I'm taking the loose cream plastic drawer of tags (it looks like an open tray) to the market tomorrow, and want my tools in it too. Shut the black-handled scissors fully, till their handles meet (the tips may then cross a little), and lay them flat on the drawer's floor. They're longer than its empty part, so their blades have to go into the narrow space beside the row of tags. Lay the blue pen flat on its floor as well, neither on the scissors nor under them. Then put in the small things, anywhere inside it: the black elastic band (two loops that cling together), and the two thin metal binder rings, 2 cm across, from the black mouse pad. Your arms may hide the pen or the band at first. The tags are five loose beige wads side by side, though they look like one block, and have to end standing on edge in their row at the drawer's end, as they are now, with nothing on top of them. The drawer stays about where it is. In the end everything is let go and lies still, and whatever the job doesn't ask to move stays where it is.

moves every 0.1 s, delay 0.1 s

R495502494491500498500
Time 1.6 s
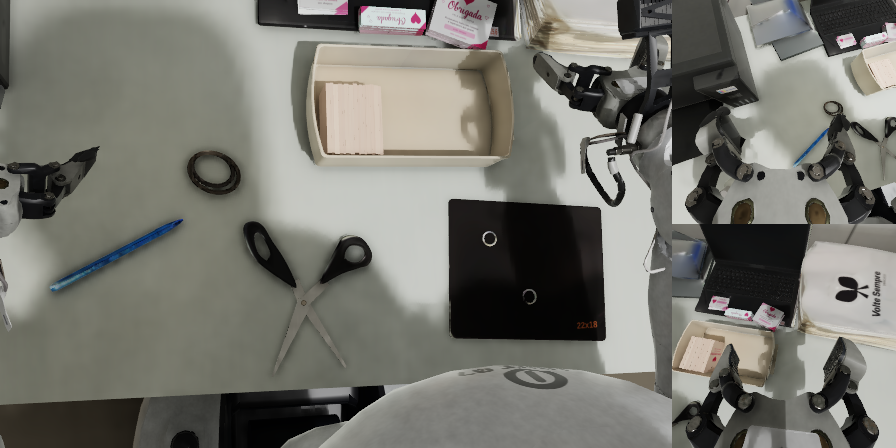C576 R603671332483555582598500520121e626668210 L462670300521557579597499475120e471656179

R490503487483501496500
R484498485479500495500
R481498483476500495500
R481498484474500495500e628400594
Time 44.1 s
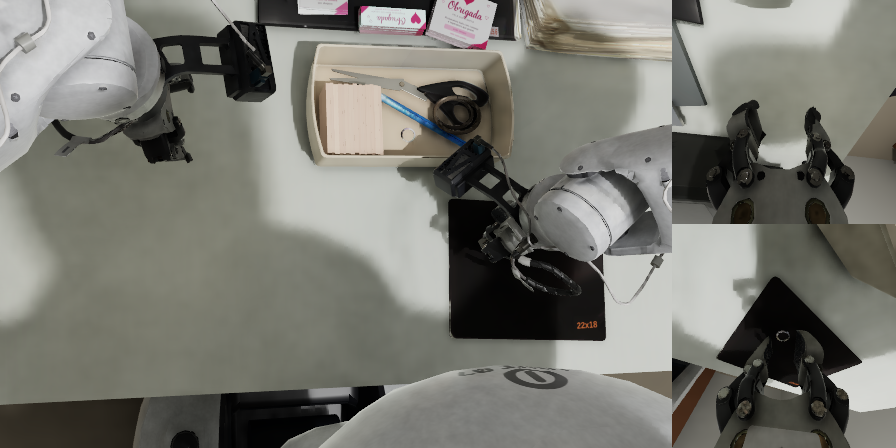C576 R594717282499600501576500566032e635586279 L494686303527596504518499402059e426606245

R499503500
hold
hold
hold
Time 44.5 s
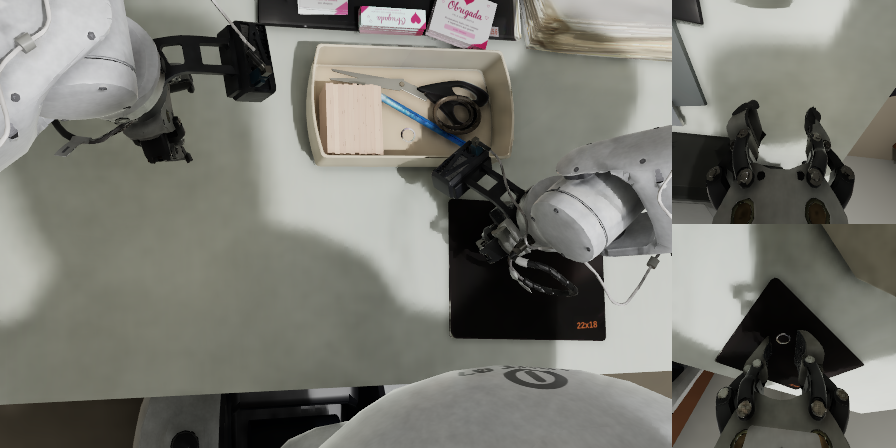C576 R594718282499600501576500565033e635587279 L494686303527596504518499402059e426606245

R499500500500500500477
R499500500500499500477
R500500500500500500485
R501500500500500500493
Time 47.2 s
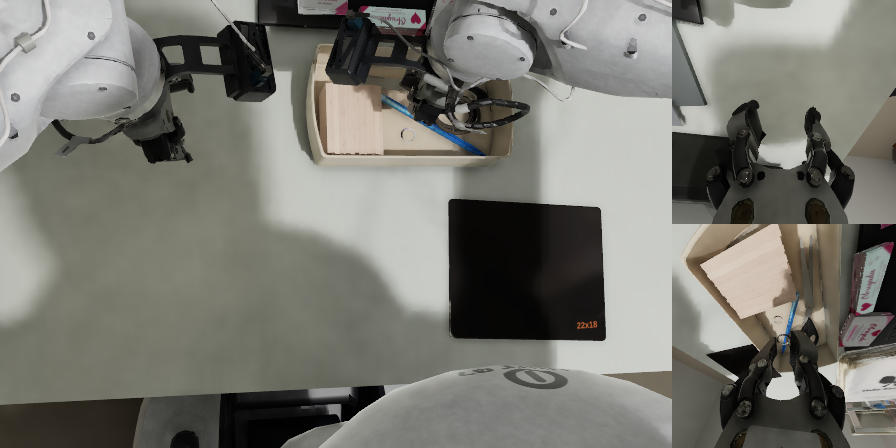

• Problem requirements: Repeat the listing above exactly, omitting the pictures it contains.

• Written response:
I'm taking the loose cream plastic drawer of tags (it looks like an open tray) to the market tomorrow, and want my tools in it too. Shut the black-handled scissors fully, till their handles meet (the tips may then cross a little), and lay them flat on the drawer's floor. They're longer than its empty part, so their blades have to go into the narrow space beside the row of tags. Lay the blue pen flat on its floor as well, neither on the scissors nor under them. Then put in the small things, anywhere inside it: the black elastic band (two loops that cling together), and the two thin metal binder rings, 2 cm across, from the black mouse pad. Your arms may hide the pen or the band at first. The tags are five loose beige wads side by side, though they look like one block, and have to end standing on edge in their row at the drawer's end, as they are now, with nothing on top of them. The drawer stays about where it is. In the end everything is let go and lies still, and whatever the job doesn't ask to move stays where it is.

moves every 0.1 s, delay 0.1 s

R495502494491500498500
Time 1.6 s
C576 R603671332483555582598500520121e626668210 L462670300521557579597499475120e471656179

R490503487483501496500
R484498485479500495500
R481498483476500495500
R481498484474500495500e628400594
Time 44.1 s
C576 R594717282499600501576500566032e635586279 L494686303527596504518499402059e426606245

R499503500
hold
hold
hold
Time 44.5 s
C576 R594718282499600501576500565033e635587279 L494686303527596504518499402059e426606245

R499500500500500500477
R499500500500499500477
R500500500500500500485
R501500500500500500493
Time 47.2 s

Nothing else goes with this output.